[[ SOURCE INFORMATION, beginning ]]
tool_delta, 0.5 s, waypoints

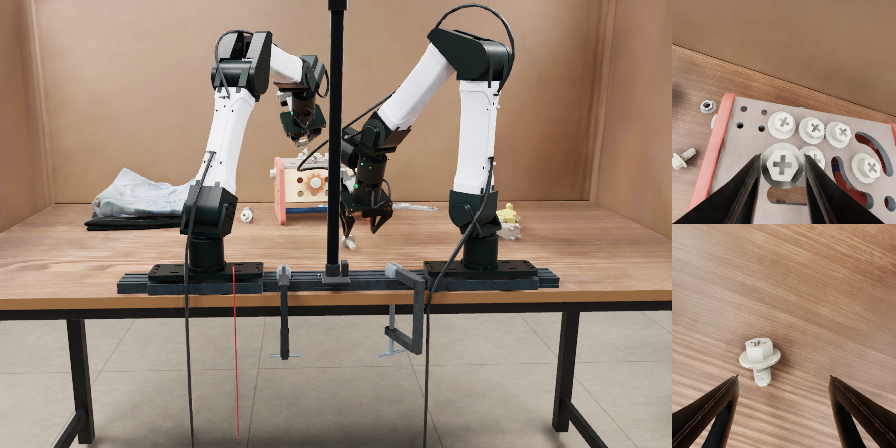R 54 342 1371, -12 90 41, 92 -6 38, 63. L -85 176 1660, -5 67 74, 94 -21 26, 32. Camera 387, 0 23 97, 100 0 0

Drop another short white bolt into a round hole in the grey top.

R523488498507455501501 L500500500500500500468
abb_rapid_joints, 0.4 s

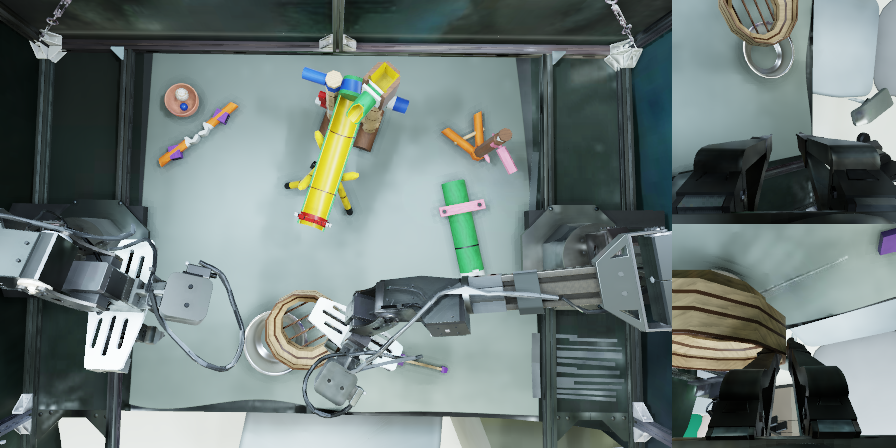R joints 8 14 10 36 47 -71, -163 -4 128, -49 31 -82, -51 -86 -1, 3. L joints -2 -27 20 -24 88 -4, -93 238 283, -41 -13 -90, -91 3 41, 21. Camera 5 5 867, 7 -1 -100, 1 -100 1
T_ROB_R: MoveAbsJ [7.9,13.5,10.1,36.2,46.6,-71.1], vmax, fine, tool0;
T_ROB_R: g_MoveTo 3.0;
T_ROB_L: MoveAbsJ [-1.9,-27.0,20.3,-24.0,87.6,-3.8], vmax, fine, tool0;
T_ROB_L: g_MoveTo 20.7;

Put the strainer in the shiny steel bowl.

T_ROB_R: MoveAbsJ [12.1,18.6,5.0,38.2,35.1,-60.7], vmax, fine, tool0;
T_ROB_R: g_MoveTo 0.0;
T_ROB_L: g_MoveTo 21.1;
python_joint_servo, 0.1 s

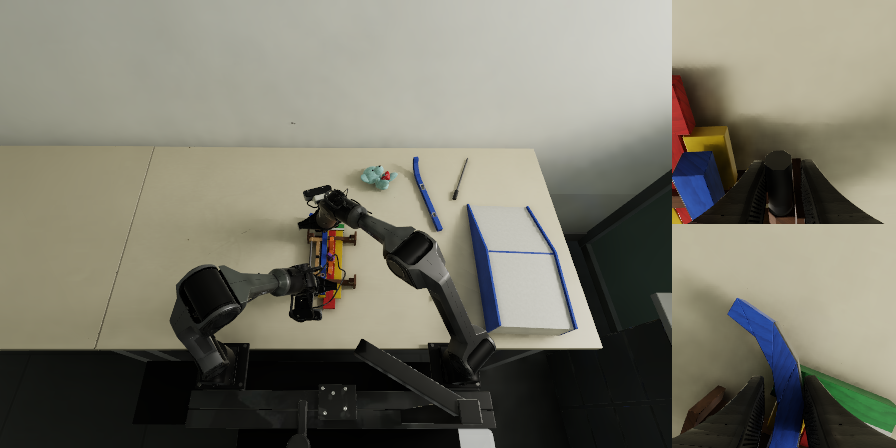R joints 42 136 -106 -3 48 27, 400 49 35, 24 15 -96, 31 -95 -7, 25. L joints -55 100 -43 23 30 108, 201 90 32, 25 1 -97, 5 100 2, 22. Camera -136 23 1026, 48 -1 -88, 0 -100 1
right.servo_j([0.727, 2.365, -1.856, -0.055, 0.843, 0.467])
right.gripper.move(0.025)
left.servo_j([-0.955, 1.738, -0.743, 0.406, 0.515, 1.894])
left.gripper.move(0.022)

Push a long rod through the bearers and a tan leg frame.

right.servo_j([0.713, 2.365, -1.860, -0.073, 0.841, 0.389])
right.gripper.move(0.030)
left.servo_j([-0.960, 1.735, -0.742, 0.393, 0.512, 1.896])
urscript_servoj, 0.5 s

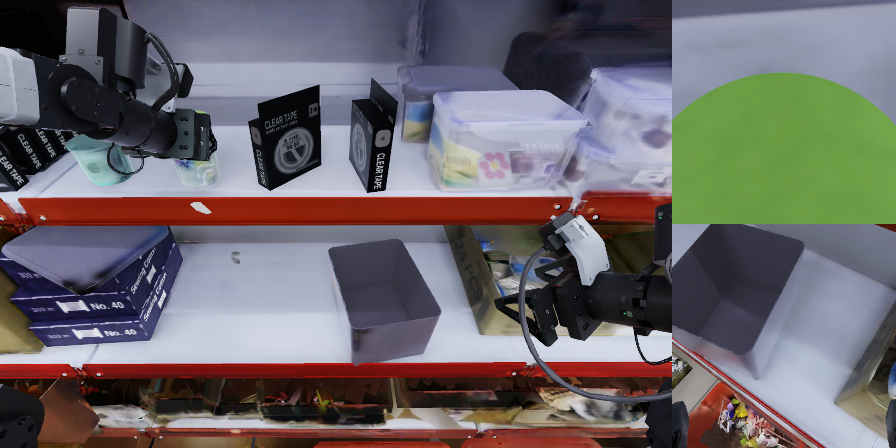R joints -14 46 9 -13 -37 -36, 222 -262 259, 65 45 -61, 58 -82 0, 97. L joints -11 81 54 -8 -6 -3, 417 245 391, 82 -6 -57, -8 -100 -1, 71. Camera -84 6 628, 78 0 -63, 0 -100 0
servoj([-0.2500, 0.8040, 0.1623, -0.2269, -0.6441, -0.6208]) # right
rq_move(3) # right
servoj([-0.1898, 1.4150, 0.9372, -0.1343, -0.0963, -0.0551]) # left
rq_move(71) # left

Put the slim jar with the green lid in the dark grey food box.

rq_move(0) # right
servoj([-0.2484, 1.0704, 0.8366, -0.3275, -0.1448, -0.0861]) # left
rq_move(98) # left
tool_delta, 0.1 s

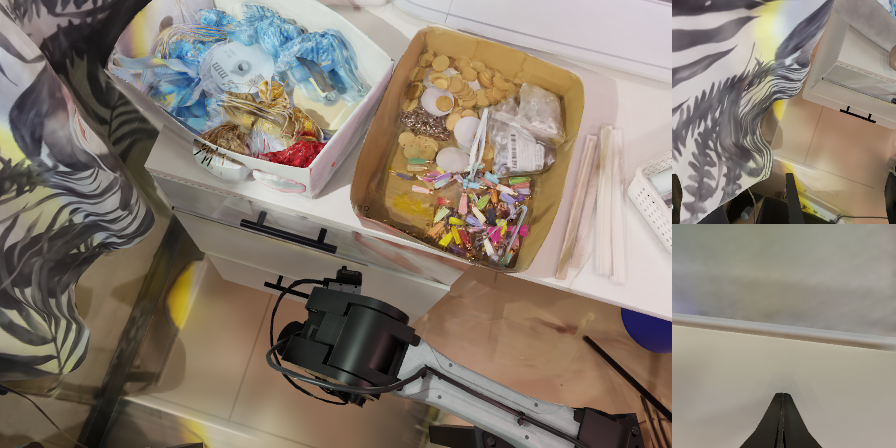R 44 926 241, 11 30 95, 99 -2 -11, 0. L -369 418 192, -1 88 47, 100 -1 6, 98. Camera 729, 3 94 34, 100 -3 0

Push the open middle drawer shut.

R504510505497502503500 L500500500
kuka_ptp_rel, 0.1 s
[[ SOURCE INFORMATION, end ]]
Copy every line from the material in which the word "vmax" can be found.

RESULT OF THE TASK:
T_ROB_R: MoveAbsJ [7.9,13.5,10.1,36.2,46.6,-71.1], vmax, fine, tool0;
T_ROB_L: MoveAbsJ [-1.9,-27.0,20.3,-24.0,87.6,-3.8], vmax, fine, tool0;
T_ROB_R: MoveAbsJ [12.1,18.6,5.0,38.2,35.1,-60.7], vmax, fine, tool0;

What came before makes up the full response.